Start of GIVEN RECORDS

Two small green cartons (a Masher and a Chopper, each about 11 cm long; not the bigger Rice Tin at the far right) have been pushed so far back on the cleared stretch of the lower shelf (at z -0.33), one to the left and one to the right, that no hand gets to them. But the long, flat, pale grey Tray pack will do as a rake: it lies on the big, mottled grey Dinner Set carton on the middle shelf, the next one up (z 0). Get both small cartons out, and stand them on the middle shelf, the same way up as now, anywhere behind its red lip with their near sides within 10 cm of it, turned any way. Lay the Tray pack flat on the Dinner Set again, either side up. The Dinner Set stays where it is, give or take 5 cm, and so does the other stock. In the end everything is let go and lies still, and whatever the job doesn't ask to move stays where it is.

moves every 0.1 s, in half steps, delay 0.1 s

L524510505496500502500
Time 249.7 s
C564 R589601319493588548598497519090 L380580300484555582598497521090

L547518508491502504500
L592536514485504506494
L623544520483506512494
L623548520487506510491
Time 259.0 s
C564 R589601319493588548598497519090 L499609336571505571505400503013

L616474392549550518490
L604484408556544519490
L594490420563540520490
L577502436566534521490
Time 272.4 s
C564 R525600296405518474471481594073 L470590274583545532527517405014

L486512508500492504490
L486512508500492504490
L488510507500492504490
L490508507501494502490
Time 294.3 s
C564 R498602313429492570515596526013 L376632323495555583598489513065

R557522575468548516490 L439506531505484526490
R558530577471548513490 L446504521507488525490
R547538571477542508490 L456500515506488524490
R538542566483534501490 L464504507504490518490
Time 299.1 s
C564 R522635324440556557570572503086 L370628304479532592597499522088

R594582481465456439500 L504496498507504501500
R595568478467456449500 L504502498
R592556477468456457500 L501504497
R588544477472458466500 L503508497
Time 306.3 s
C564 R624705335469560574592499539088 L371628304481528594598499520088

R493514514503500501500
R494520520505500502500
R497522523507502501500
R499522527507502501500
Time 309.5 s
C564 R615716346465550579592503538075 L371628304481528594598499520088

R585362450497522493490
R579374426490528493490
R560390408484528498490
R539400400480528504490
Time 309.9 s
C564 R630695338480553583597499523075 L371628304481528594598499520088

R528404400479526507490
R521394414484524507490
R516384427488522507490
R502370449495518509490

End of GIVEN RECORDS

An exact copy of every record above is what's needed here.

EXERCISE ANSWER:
Two small green cartons (a Masher and a Chopper, each about 11 cm long; not the bigger Rice Tin at the far right) have been pushed so far back on the cleared stretch of the lower shelf (at z -0.33), one to the left and one to the right, that no hand gets to them. But the long, flat, pale grey Tray pack will do as a rake: it lies on the big, mottled grey Dinner Set carton on the middle shelf, the next one up (z 0). Get both small cartons out, and stand them on the middle shelf, the same way up as now, anywhere behind its red lip with their near sides within 10 cm of it, turned any way. Lay the Tray pack flat on the Dinner Set again, either side up. The Dinner Set stays where it is, give or take 5 cm, and so does the other stock. In the end everything is let go and lies still, and whatever the job doesn't ask to move stays where it is.

moves every 0.1 s, in half steps, delay 0.1 s

L524510505496500502500
Time 249.7 s
C564 R589601319493588548598497519090 L380580300484555582598497521090

L547518508491502504500
L592536514485504506494
L623544520483506512494
L623548520487506510491
Time 259.0 s
C564 R589601319493588548598497519090 L499609336571505571505400503013

L616474392549550518490
L604484408556544519490
L594490420563540520490
L577502436566534521490
Time 272.4 s
C564 R525600296405518474471481594073 L470590274583545532527517405014

L486512508500492504490
L486512508500492504490
L488510507500492504490
L490508507501494502490
Time 294.3 s
C564 R498602313429492570515596526013 L376632323495555583598489513065

R557522575468548516490 L439506531505484526490
R558530577471548513490 L446504521507488525490
R547538571477542508490 L456500515506488524490
R538542566483534501490 L464504507504490518490
Time 299.1 s
C564 R522635324440556557570572503086 L370628304479532592597499522088

R594582481465456439500 L504496498507504501500
R595568478467456449500 L504502498
R592556477468456457500 L501504497
R588544477472458466500 L503508497
Time 306.3 s
C564 R624705335469560574592499539088 L371628304481528594598499520088

R493514514503500501500
R494520520505500502500
R497522523507502501500
R499522527507502501500
Time 309.5 s
C564 R615716346465550579592503538075 L371628304481528594598499520088

R585362450497522493490
R579374426490528493490
R560390408484528498490
R539400400480528504490
Time 309.9 s
C564 R630695338480553583597499523075 L371628304481528594598499520088

R528404400479526507490
R521394414484524507490
R516384427488522507490
R502370449495518509490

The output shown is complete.